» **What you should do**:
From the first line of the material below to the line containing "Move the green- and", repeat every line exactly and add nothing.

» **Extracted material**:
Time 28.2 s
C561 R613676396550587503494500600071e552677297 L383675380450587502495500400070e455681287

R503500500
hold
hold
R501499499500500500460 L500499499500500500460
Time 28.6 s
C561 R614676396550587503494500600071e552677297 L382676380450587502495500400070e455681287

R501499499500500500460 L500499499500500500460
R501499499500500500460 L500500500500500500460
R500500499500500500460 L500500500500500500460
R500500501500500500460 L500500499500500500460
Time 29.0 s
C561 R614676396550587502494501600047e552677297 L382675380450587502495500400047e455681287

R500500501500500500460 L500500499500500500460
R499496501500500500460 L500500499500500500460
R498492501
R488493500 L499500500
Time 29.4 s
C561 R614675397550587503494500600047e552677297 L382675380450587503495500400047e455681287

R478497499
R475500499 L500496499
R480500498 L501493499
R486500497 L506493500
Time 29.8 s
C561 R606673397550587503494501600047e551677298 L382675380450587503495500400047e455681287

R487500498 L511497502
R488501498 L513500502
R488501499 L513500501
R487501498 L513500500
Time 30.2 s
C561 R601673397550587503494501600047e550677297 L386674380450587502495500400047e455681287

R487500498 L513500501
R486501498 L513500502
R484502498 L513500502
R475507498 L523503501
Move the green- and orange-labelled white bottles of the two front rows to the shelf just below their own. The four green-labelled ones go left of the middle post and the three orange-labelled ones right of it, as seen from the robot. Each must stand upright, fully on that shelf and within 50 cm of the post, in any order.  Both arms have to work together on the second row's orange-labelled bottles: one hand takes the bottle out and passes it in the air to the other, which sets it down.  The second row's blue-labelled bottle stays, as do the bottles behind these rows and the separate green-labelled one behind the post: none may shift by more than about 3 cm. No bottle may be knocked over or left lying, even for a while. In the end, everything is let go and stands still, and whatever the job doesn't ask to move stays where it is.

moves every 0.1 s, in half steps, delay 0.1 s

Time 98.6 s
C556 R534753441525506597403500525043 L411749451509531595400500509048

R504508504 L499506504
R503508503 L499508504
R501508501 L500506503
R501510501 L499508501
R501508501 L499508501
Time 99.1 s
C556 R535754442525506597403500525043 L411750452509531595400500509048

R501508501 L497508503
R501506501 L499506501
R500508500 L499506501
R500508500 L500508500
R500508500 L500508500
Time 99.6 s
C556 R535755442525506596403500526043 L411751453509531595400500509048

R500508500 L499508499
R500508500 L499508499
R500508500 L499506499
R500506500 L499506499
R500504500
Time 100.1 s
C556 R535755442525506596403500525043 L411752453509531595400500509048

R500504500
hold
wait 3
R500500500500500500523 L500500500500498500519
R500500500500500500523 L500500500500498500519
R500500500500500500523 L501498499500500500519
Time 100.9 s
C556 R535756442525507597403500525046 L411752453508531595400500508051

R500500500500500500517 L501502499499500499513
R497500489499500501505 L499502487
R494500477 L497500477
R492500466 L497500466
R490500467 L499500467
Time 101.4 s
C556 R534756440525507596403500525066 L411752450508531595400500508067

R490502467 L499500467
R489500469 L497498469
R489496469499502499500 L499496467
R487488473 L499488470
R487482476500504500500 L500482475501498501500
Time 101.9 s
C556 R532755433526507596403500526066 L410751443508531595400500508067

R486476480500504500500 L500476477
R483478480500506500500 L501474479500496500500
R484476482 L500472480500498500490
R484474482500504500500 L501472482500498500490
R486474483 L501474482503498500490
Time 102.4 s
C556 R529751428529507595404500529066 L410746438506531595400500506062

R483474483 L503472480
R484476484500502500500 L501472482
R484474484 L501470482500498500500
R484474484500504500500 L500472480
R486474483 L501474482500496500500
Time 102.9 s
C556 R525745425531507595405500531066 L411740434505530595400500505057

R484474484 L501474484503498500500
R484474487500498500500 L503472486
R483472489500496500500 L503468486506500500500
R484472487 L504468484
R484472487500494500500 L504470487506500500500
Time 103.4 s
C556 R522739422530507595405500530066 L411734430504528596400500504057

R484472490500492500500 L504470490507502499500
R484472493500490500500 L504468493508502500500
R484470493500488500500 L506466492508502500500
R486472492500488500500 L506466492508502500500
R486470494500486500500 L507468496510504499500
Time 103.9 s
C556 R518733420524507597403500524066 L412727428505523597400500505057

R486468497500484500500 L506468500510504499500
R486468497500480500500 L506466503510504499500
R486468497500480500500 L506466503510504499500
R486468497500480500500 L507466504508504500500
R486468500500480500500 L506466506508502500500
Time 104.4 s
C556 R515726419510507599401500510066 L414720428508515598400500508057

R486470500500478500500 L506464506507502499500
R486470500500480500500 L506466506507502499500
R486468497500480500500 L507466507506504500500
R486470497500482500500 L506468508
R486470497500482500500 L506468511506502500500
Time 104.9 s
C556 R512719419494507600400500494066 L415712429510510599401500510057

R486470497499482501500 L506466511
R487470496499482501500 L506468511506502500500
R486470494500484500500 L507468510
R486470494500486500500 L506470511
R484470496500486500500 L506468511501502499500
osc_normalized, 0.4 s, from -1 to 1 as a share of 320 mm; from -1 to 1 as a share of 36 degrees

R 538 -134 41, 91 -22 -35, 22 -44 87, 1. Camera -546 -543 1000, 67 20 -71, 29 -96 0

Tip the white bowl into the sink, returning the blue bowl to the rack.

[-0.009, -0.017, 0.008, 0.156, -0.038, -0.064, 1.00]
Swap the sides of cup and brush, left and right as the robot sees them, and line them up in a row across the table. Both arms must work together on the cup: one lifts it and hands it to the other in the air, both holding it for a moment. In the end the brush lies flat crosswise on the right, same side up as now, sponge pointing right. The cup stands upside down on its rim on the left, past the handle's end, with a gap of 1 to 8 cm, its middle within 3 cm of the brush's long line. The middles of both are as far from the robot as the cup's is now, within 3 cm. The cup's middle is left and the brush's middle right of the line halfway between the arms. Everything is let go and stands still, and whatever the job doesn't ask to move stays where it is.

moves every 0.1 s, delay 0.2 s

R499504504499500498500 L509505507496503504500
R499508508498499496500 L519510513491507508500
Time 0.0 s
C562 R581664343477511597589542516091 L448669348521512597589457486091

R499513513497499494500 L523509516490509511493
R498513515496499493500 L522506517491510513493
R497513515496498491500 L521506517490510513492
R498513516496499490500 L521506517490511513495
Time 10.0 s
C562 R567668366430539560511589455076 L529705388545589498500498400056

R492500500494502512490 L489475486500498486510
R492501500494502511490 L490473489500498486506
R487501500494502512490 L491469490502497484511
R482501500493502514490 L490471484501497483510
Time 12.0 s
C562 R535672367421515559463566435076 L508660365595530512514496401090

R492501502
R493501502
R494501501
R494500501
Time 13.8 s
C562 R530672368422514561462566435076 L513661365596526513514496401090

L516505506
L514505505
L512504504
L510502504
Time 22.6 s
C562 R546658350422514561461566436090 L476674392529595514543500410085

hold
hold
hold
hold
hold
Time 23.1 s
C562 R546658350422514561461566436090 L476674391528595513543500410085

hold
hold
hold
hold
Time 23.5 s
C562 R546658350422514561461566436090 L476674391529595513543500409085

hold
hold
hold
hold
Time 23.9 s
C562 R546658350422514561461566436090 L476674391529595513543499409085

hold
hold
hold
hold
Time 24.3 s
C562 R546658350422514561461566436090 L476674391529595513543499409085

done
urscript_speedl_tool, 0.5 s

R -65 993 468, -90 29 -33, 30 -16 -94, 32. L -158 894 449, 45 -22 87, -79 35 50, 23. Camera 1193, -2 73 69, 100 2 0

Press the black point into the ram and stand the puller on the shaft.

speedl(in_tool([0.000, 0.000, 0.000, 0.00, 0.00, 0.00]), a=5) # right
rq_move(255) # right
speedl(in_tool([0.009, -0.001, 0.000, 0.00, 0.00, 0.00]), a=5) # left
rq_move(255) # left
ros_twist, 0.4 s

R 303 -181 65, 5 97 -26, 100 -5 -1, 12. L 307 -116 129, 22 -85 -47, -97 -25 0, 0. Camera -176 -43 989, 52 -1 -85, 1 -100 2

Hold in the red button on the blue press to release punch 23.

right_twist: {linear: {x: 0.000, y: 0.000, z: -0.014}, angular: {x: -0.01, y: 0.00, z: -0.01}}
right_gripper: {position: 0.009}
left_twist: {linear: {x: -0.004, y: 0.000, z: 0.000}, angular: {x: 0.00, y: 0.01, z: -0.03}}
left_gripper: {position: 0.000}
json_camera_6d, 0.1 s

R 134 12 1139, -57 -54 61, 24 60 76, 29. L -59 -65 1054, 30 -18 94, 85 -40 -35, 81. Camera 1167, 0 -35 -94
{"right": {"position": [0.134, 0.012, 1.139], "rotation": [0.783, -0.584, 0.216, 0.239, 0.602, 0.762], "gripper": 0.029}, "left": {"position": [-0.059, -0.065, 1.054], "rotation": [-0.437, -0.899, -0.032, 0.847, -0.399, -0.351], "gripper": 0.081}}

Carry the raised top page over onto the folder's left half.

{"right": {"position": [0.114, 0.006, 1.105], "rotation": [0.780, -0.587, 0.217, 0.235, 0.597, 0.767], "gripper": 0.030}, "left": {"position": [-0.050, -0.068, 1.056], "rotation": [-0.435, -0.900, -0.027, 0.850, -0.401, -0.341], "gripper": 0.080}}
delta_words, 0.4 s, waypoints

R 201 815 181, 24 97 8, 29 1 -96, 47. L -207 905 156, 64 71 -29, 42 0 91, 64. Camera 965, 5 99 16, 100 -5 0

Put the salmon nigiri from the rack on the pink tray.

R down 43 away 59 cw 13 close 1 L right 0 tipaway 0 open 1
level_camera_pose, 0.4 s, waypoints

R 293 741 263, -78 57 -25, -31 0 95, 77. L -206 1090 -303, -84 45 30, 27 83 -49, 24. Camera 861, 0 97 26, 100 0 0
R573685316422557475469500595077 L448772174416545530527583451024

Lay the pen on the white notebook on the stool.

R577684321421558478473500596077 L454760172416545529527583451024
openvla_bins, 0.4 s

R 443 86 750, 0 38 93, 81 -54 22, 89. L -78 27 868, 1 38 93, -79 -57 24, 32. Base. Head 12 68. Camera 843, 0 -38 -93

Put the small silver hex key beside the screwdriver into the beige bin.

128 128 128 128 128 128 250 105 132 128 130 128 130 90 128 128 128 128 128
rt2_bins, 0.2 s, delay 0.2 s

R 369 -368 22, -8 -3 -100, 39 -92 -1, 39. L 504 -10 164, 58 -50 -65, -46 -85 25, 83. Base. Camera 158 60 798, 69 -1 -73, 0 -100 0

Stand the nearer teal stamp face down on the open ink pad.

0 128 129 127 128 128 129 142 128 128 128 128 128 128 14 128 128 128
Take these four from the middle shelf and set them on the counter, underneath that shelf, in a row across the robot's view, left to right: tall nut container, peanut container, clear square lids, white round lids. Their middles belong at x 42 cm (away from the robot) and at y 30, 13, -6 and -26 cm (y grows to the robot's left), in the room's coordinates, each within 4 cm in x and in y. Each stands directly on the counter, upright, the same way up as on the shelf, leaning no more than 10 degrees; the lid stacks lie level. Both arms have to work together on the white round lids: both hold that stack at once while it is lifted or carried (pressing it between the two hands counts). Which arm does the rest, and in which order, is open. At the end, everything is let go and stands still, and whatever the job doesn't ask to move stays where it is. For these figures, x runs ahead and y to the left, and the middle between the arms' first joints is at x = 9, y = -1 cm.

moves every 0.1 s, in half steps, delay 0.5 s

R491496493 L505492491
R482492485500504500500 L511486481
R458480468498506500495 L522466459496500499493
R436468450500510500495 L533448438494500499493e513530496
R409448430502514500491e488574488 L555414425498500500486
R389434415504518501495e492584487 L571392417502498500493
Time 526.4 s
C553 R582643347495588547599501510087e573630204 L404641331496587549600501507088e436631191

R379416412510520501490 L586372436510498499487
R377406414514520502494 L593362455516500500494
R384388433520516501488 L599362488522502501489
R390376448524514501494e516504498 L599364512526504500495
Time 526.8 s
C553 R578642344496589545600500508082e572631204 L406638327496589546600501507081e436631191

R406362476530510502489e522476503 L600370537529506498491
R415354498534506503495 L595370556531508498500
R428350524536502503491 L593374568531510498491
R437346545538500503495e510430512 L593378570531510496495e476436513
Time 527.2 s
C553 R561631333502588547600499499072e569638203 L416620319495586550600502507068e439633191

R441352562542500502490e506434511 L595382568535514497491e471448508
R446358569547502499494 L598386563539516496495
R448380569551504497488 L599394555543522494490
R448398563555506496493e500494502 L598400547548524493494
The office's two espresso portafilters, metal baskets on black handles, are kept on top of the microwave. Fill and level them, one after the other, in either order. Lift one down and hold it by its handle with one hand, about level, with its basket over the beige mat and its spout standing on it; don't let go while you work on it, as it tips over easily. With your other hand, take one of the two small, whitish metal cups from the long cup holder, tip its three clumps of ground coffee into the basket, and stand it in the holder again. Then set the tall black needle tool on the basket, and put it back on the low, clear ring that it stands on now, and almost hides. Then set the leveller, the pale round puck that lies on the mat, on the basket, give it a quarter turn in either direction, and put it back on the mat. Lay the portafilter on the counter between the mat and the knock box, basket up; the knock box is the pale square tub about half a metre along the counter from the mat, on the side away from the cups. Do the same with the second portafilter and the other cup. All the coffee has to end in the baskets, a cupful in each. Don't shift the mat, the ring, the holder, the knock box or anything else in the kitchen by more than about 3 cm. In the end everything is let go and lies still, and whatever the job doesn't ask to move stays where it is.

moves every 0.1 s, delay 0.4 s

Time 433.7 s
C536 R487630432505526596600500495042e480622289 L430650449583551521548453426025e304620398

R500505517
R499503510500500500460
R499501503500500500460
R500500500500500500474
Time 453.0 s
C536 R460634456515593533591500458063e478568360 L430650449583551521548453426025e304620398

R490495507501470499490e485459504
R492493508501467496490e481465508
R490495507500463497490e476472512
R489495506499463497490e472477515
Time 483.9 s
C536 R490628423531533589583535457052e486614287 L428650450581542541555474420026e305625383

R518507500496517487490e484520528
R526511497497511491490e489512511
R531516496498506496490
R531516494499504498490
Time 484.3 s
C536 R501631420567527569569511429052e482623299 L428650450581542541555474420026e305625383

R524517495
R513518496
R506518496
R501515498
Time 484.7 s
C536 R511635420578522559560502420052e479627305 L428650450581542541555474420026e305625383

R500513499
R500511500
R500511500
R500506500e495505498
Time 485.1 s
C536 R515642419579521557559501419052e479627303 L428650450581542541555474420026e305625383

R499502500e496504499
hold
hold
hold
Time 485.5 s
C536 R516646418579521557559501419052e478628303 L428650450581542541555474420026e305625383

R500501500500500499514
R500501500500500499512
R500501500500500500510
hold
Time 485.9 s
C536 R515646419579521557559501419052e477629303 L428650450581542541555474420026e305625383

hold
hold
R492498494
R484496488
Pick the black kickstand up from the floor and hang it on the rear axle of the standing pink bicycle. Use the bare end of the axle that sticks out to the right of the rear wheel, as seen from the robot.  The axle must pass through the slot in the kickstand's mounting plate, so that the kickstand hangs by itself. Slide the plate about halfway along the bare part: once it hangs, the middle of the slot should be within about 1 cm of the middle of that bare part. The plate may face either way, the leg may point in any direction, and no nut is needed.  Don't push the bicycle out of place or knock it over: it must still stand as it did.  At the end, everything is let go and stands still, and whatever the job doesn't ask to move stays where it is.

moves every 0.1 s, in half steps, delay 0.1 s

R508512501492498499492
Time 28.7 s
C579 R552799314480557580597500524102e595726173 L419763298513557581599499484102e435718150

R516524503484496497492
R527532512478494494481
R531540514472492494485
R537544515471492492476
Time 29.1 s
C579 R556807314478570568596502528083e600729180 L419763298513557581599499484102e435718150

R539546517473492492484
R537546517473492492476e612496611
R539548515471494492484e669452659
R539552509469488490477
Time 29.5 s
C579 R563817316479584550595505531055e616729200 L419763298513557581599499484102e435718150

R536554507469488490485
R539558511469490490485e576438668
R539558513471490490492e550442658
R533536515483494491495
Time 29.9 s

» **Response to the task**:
Time 28.2 s
C561 R613676396550587503494500600071e552677297 L383675380450587502495500400070e455681287

R503500500
hold
hold
R501499499500500500460 L500499499500500500460
Time 28.6 s
C561 R614676396550587503494500600071e552677297 L382676380450587502495500400070e455681287

R501499499500500500460 L500499499500500500460
R501499499500500500460 L500500500500500500460
R500500499500500500460 L500500500500500500460
R500500501500500500460 L500500499500500500460
Time 29.0 s
C561 R614676396550587502494501600047e552677297 L382675380450587502495500400047e455681287

R500500501500500500460 L500500499500500500460
R499496501500500500460 L500500499500500500460
R498492501
R488493500 L499500500
Time 29.4 s
C561 R614675397550587503494500600047e552677297 L382675380450587503495500400047e455681287

R478497499
R475500499 L500496499
R480500498 L501493499
R486500497 L506493500
Time 29.8 s
C561 R606673397550587503494501600047e551677298 L382675380450587503495500400047e455681287

R487500498 L511497502
R488501498 L513500502
R488501499 L513500501
R487501498 L513500500
Time 30.2 s
C561 R601673397550587503494501600047e550677297 L386674380450587502495500400047e455681287

R487500498 L513500501
R486501498 L513500502
R484502498 L513500502
R475507498 L523503501
Move the green- and orange-labelled white bottles of the two front rows to the shelf just below their own. The four green-labelled ones go left of the middle post and the three orange-labelled ones right of it, as seen from the robot. Each must stand upright, fully on that shelf and within 50 cm of the post, in any order.  Both arms have to work together on the second row's orange-labelled bottles: one hand takes the bottle out and passes it in the air to the other, which sets it down.  The second row's blue-labelled bottle stays, as do the bottles behind these rows and the separate green-labelled one behind the post: none may shift by more than about 3 cm. No bottle may be knocked over or left lying, even for a while. In the end, everything is let go and stands still, and whatever the job doesn't ask to move stays where it is.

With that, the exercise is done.